PROBLEM In an effort to be the star of the halftime show, a majorette twirls an unusual baton made up of four balls fastened to the ends of very light rods (Fig. 8.24). Each rod is 1.0 \mathrm{~m} long. (a) Find the moment of inertia of the baton about an axis perpendicular to the page and passing through the point where the rods cross. (b) The majorette tries spinning her strange baton about the axis O O^{\prime}, as shown in Figure 8.25 on page 242 . Calculate the moment of inertia of the baton about this axis.
STRATEGY In Figure 8.24, all four balls contribute to the moment of inertia, whereas in Figure 8.25, with the new axis, only the two balls on the left and right contribute. Technically, the balls on the top and bottom in Figure 8.25 still make a small contribution because they’re not really point particles. However, their contributions can be neglected because the distance from the axis of rotation of the balls on the horizontal rod is much greater than the radii of the balls on the vertical rod.

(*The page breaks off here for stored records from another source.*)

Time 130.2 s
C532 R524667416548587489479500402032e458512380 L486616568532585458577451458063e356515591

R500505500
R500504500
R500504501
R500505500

(a) Calculate the moment of inertia of the baton when oriented as in Figure 8.24.
Apply Equation 8.12,
I ≡ \sum mr^2 [8.12]
neglecting the mass of the connecting rods:
\begin{aligned}I=& \sum m r^{2}=m_{1} r_{1}^{2}+m_{2} r_{2}^{2}+m_{3} r_{3}^{2}+m_{4} r_{4}^{2} \\=&(0.20 \mathrm{~kg})(0.50 \mathrm{~m})^{2}+(0.30 \mathrm{~kg})(0.50 \mathrm{~m})^{2} \\&+(0.20 \mathrm{~kg})(0.50 \mathrm{~m})^{2}+(0.30 \mathrm{~kg})(0.50 \mathrm{~m})^{2} \\I=& 0.25 \mathrm{~kg} \cdot \mathrm{m}^{2}\end{aligned}
(b) Calculate the moment of inertia of the baton when oriented as in Figure 8.25.
Apply Equation 8.12 again, neglecting the radii of the 0.20-\mathrm{kg} balls.
\begin{aligned}I=& \sum m r^{2}=m_{1} r_{1}^{2}+m_{2} r_{2}^{2}+m_{3} r_{3}^{2}+m_{4} r_{4}^{2} \\=&(0.20 \mathrm{~kg})(0)^{2}+(0.30 \mathrm{~kg})(0.50 \mathrm{~m})^{2}+(0.20 \mathrm{~kg})(0)^{2} \\&+(0.30 \mathrm{~kg})(0.50 \mathrm{~m})^{2} \\I=& 0.15 \mathrm{~kg} \cdot \mathrm{m}^{2}\end{aligned}
REMARKS The moment of inertia is smaller in part (b) because in this configuration the 0.20-kg balls are essentially located on the axis of rotation.